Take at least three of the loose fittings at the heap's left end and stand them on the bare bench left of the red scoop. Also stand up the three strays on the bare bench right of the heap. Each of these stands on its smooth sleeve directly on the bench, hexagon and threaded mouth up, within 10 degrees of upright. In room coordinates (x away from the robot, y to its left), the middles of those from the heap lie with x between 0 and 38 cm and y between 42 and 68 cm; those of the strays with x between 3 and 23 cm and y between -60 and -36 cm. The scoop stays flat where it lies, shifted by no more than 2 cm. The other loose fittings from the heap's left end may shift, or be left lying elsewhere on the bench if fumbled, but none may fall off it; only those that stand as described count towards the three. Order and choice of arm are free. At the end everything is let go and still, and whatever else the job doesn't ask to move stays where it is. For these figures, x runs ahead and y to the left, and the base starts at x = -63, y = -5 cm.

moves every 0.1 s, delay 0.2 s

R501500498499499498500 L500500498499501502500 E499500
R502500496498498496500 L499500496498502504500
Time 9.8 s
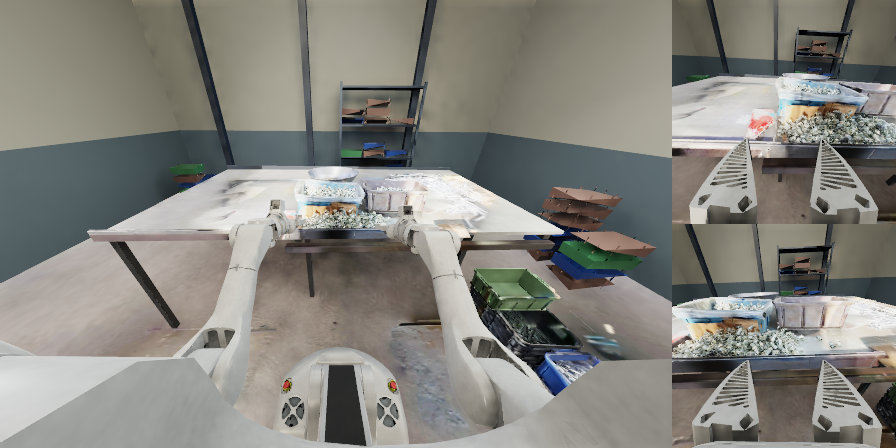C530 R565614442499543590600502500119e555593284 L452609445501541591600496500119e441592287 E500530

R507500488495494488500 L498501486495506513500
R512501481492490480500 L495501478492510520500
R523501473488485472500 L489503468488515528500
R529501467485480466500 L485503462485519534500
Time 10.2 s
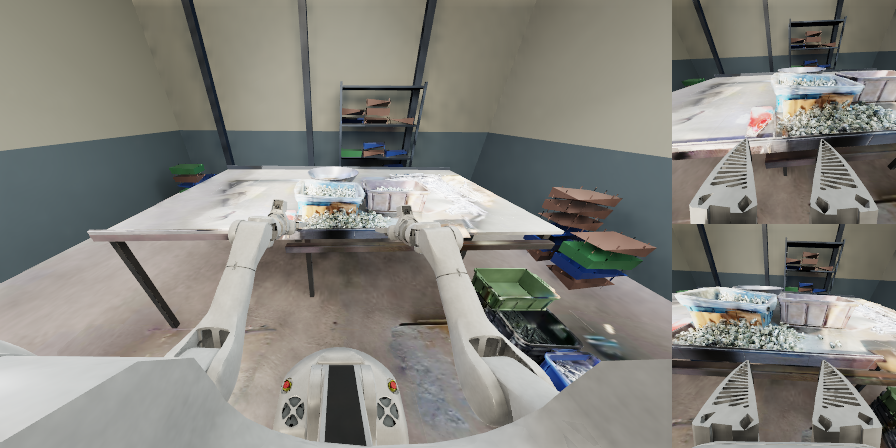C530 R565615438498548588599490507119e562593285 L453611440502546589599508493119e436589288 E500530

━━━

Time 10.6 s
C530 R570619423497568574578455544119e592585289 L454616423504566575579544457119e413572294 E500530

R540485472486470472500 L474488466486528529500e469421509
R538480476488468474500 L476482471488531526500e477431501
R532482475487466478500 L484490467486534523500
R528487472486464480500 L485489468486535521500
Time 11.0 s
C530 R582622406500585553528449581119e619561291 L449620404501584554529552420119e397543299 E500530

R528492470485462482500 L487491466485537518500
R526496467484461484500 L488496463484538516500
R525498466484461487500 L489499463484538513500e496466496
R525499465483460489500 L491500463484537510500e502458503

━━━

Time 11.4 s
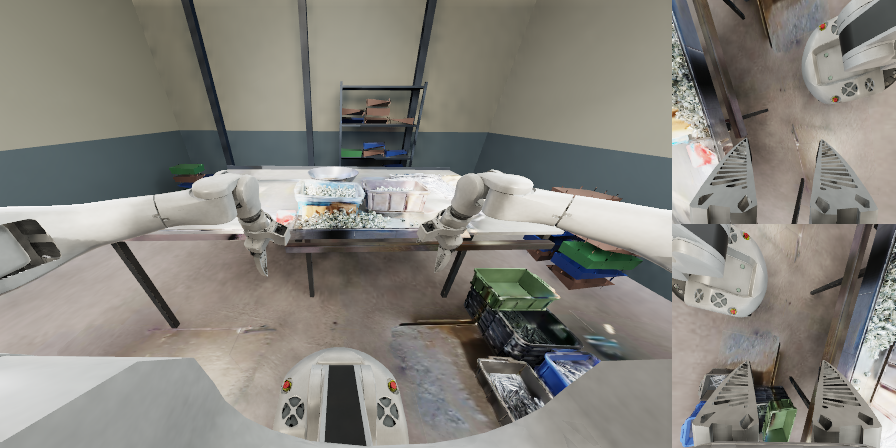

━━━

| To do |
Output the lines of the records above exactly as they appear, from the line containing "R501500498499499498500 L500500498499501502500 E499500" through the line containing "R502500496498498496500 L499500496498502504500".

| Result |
R501500498499499498500 L500500498499501502500 E499500
R502500496498498496500 L499500496498502504500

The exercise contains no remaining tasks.